Self-Supervised Transformers as Iterative Solution Improvers for Constraint Satisfaction
This addresses the challenge of accelerating CSP solutions for applications in scheduling and optimization, offering a more efficient alternative to supervised or reinforcement learning methods.
The paper tackles Constraint Satisfaction Problems (CSPs) by proposing ConsFormer, a self-supervised Transformer framework that iteratively refines solutions without requiring feasible labeled data or complex rewards, achieving results on Sudoku, Graph Coloring, Nurse Rostering, and MAXCUT, including handling out-of-distribution CSPs through additional iterations.

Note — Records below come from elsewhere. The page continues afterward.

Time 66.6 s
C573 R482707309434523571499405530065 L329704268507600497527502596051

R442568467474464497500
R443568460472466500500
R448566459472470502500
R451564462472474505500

We present a Transformer-based framework for Constraint Satisfaction Problems (CSPs). CSPs find use in many applications and thus accelerating their solution with machine learning is of wide interest. Most existing approaches rely on supervised learning from feasible solutions or reinforcement learning, paradigms that require either feasible solutions to these NP-Complete CSPs or large training budgets and a complex expert-designed reward signal. To address these challenges, we propose ConsFormer, a self-supervised framework that leverages a Transformer as a solution refiner. ConsFormer constructs a solution to a CSP iteratively in a process that mimics local search. Instead of using feasible solutions as labeled data, we devise differentiable approximations to the discrete constraints of a CSP to guide model training. Our model is trained to improve random assignments for a single step but is deployed iteratively at test time, circumventing the bottlenecks of supervised and reinforcement learning. Experiments on Sudoku, Graph Coloring, Nurse Rostering, and MAXCUT demonstrate that our method can tackle out-of-distribution CSPs simply through additional iterations.